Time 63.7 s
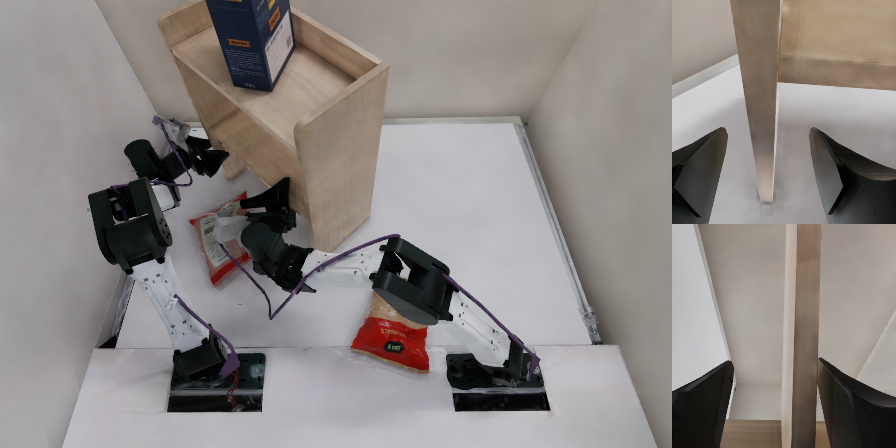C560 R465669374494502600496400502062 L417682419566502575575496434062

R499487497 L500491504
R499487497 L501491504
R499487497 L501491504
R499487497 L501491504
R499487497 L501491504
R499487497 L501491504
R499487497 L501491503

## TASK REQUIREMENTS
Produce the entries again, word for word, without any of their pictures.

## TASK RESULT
Time 63.7 s
C560 R465669374494502600496400502062 L417682419566502575575496434062

R499487497 L500491504
R499487497 L501491504
R499487497 L501491504
R499487497 L501491504
R499487497 L501491504
R499487497 L501491504
R499487497 L501491503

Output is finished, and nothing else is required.